一個月後,蓮香歸來,觀看德福調理的幾盆花兒比以前更加蔥綠,更加吐露著勃勃生機。一種不祥之兆撞擊著蓮香的心坎。

蓮香知道她爸的性格,倔強、任性。這麼些年來,雖然腿有殘疾,行走不便,可是他做的事情不比別人少,他走的路不比別人少,和其他的父親對待自己的孩子一樣,不少背過她、牽著她走過許多坎坷。

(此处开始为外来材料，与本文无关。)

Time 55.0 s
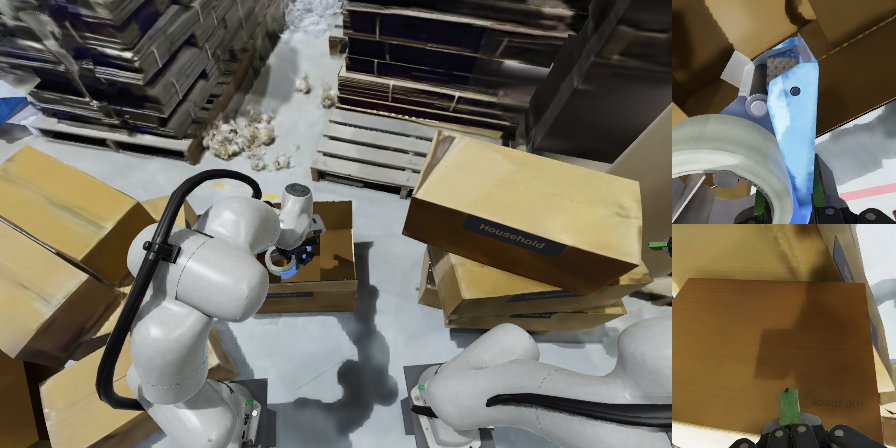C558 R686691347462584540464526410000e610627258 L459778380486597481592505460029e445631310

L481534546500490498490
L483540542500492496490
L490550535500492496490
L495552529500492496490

德福沒把自己當做一個殘廢的父親而少給她愛,沒有因為不是自己親生而少給她愛,德福甚至認為是蓮香給了他幸福,因而不怕艱苦的勞作。

想到這些,蓮香心軟了,她走進廚房,拉著正在忙碌的德福說:爸,不燒了,咱回家,回鄉下去,好好種咱的莊稼去。

德福一臉茫然:怎麼啦,娃,不高興啊,住得好好的,到哪去啊!

爸,不要瞞了,我知道這些日您離開土地的糾結和難熬。蓮香忍著淚說。

丫頭,好不容易住下來,搬家三年窮,這又走啊,你一邊去,看看你劉嬸給你調理的幾盆花,她呀,真是種花專家。她家陽臺全是她種的花,一盆盆鮮活得跟孩子似的可愛。德福一邊推開蓮香繼續燒菜一邊自顧自的嘮叨。

小區草坪廣場,也經常有兩位老人嘮嗑的身影,一個是德福,一個是劉嬸。他們嘮嗑歲月的變遷,時光的魔幻。

桂霞,我要不是殘腿,還年輕40年,娶個老婆沒問題哈。

老鬼,現在還惦記年輕那時候……

咋啦,情愛的事,男到70,女到筆直,俺才剛到70,咋就不能提啦……

兩個老人的幸福漫過了夕陽的覆蓋。